Executives eligible for payout under this plan include but are not limited to
Mr. Zoepfell, Vice Chairman, President and Chief Executive Officer of The
Spiegel Group and Mr. Cannaturo, Executive Vice President, Chief Financial
Officer of The Spiegel Group.

Spiegel Catalog
The Spiegel Catalog annual incentive plan is designed to provide compensation in
addition to base pay for certain eligible associates based solely upon Spiegel
Catalog financial performance. Payment under the plan occurs when the Company
reaches designated Earnings Before Taxes (EBT) targets. The plan establishes a
minimum, target and maximum EBT goals the achievement of which results in a
payout ranging from 50% to 150% of the participant's incentive percentage.
Executives eligible for a payment under this plan include but are not limited to
Ms. Payner, President and Chief Executive Officer of Spiegel Catalog.

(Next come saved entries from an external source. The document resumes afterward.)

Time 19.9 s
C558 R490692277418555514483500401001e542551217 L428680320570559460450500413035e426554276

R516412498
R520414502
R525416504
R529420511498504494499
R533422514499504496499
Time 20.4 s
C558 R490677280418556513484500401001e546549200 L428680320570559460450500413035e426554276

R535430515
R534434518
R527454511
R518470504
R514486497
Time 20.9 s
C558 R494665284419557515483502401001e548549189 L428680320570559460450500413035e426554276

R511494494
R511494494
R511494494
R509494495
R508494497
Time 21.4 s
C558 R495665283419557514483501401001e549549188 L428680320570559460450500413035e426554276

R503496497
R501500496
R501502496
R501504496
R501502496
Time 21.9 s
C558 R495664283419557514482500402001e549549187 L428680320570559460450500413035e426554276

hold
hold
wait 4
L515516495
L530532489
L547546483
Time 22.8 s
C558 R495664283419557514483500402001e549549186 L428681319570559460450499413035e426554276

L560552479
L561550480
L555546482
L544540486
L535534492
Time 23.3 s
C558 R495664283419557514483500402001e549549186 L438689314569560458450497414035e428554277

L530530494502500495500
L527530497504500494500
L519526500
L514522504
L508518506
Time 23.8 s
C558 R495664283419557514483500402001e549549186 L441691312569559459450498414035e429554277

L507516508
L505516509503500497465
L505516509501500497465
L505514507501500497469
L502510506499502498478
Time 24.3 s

Eddie Bauer Eddie Bauer's annual incentive plan is designed to provide
compensation in addition to base salary for certain eligible associates. Both
individual performance and company results impact payment under the plan. The
company must meet their threshold EBT performance before eligible associates may
receive payment under the portion of the plan that relates to company
performance. Increased payment of up to 150% occurs if the company meets target
or maximum EBT performance levels. Participant's performance is measured against
the deliverables and key objectives established in the participants annual
performance plan. The individual performance component provides increasing
payment using a rating scale of 0-5 to evaluate performance results achieved
against a participants performance plan.

Distribution Fulfillment Services (DFS)
The DFS Management Bonus plan is designed to provide compensation in addition to
base salary for certain eligible associates. Payout is based on a combination of
the financial results for Operating and Transportation. Operating financial
results account for 75% of the bonus and are measured by EBT targets established
annually. Transportation earnings account for the remaining 25% of the bonus
payout. The plan establishes a minimum, target and maximum EBT goals the
achievement of which results in a payout ranging from 50% to 150% of the
participant's incentive percentage.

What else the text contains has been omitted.